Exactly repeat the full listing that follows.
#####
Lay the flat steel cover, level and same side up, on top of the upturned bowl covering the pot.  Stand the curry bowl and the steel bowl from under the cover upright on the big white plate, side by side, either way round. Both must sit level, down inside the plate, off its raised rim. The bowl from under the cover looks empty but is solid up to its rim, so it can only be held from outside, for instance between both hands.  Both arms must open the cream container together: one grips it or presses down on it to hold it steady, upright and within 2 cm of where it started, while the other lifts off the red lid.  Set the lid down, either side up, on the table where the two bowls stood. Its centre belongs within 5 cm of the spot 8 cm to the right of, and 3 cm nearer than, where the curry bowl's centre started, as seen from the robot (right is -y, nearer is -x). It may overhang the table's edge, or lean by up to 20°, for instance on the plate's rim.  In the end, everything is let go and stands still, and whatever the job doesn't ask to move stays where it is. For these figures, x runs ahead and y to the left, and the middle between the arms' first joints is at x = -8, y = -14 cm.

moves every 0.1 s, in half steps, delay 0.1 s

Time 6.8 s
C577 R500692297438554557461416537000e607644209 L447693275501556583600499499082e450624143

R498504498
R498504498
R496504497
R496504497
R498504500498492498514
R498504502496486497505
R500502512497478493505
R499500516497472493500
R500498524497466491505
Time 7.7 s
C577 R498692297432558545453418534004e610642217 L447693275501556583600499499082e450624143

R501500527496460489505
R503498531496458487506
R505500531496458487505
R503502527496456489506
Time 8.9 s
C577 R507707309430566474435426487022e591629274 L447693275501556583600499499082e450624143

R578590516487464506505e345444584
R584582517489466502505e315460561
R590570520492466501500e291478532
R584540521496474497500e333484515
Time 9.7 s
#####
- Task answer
Lay the flat steel cover, level and same side up, on top of the upturned bowl covering the pot.  Stand the curry bowl and the steel bowl from under the cover upright on the big white plate, side by side, either way round. Both must sit level, down inside the plate, off its raised rim. The bowl from under the cover looks empty but is solid up to its rim, so it can only be held from outside, for instance between both hands.  Both arms must open the cream container together: one grips it or presses down on it to hold it steady, upright and within 2 cm of where it started, while the other lifts off the red lid.  Set the lid down, either side up, on the table where the two bowls stood. Its centre belongs within 5 cm of the spot 8 cm to the right of, and 3 cm nearer than, where the curry bowl's centre started, as seen from the robot (right is -y, nearer is -x). It may overhang the table's edge, or lean by up to 20°, for instance on the plate's rim.  In the end, everything is let go and stands still, and whatever the job doesn't ask to move stays where it is. For these figures, x runs ahead and y to the left, and the middle between the arms' first joints is at x = -8, y = -14 cm.

moves every 0.1 s, in half steps, delay 0.1 s

Time 6.8 s
C577 R500692297438554557461416537000e607644209 L447693275501556583600499499082e450624143

R498504498
R498504498
R496504497
R496504497
R498504500498492498514
R498504502496486497505
R500502512497478493505
R499500516497472493500
R500498524497466491505
Time 7.7 s
C577 R498692297432558545453418534004e610642217 L447693275501556583600499499082e450624143

R501500527496460489505
R503498531496458487506
R505500531496458487505
R503502527496456489506
Time 8.9 s
C577 R507707309430566474435426487022e591629274 L447693275501556583600499499082e450624143

R578590516487464506505e345444584
R584582517489466502505e315460561
R590570520492466501500e291478532
R584540521496474497500e333484515
Time 9.7 s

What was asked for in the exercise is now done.